In PyTorch, that code looks clean and simple:
import torch
def softmax_naive(logits):
exp_logits = torch.exp(logits)
return exp_logits / exp_logits.sum(dim=1, keepdim=True)
Looks perfectly fine, right? It’s a direct translation of the math. And for nice, small numbers, it works. But we're not always dealing with nice, small numbers. This is where the trouble begins.
This implementation is what we call "numerically unstable." It’s like building a bridge out of toothpicks. It might hold a feather, but as soon as you put any real weight on it, the whole thing collapses.
Let’s Break It on Purpose
To see what I mean, let's create a tiny batch of data. We'll have three samples. Two of them will have perfectly normal, reasonable logit values. But the second one? We're going to give it some extreme numbers to see how our naive function handles the pressure.
# A batch of 3 samples, each with 3 possible classes
logits = torch.tensor([
[2.0, 1.0, 0.1], # A normal, well-behaved sample
[1000.0, 1.0, -1000.0], # The troublemaker
[3.0, 2.0, 1.0] # Another normal one
], requires_grad=True)
targets = torch.tensor([0, 2, 1]) # The correct answers for our samples
Now, let's push these logits through our softmax_naive function and see what comes out the other side.
# Let's see the probabilities
probs = softmax_naive(logits)
print(probs)
Here's what you'll get:
tensor([[0.6590, 0.2424, 0.0986],
[ nan, 0.0000, nan], # Uh oh...
[0.6652, 0.2447, 0.0900]], grad_fn=<DivBackward0>)
Look at that second row.
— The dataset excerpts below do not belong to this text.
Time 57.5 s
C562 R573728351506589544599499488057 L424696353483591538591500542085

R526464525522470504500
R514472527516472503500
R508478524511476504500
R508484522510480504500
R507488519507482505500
It’s a complete disaster. We got nan and 0.0000. That’s not a probability distribution; it's garbage. The first and third samples look fine, but that one bad apple has spoiled the batch.
So, What Just Happened? The Math vs. The Machine
The problem isn't with the math. The problem is with the limitations of computers.
Think of it like this: your computer can only store numbers up to a certain size. When you calculate torch.exp(1000), you're asking it to compute e¹⁰⁰⁰. That number is astronomically huge—way bigger than what can be stored in a standard floating-point number.
- Overflow: When the number is too big, the computer just gives up and calls it "infinity" (
inf). That's what happened withexp(1000). - Underflow: When the number is too small (like
exp(-1000)), it's so close to zero that the computer just rounds it down to0.0.
So for our troublemaker sample, the calculation became [inf, 2.718, 0.0]. When you try to normalize this by dividing by the sum (inf + 2.718 + 0.0 is still inf), you end up with inf / inf, which is undefined. And that’s where NaN comes from.
The Problem Gets Worse: The Loss and The Gradients
Okay, so we have some NaNs. Big deal? It’s a huge deal. Because the next step in training is to calculate the loss. For classification, we typically use cross-entropy loss, which involves taking the logarithm of the predicted probability for the correct class.
Let's see what happens when we try to calculate the loss for our broken sample. The correct class was index 2, and our model predicted a probability of 0.0 for it (due to underflow).
The loss calculation is -log(probability). What's log(0)? It’s negative infinity. When you average that with the other finite losses, the total loss for the batch becomes inf.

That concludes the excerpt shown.